Low dose UV-C illumination as an eco-innovative disinfection system on minimally processed apples

In this study, the efficacy of UV-C illumination for inactivate Escherichia coli, Listeria innocua or Salmonella enterica, individually or in a mixture, in vitro and on apple slices was determined. Apple slices inoculated with a 10⁷ cfu/mL suspension of above indicated pathogens were irradiated on both sides with UV-C illumination, with doses of 0.5 and 1.0 kJ/m². UV-C illumination disinfection efficacy was compared to that of washings with sodium hypochlorite at 100 ppm of free chlorine and with distilled water.
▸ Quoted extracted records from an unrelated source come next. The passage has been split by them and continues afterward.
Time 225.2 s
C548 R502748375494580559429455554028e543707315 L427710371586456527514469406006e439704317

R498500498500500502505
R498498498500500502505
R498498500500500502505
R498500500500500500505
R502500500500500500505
Bactericidal activity of each treatment was assessed after 30 min and after 7 and 15 days of storage at 4 °C. Results showed that UV-C illumination at 1.0 kJ/m² could be an alternative to the wash with hypochlorite solutions. On the in vitro study, these doses completely inhibited the growth of the three bacteria either as pure cultures or in a mixture. In fresh-cut apple, the pathogens were also affected by the UV-C illumination, the 1.0 kJ/m² dosage being the one that resulted in higher bacteria inhibition in almost every case. The UV-C treatment did not affect the quality properties of fresh-cut apple.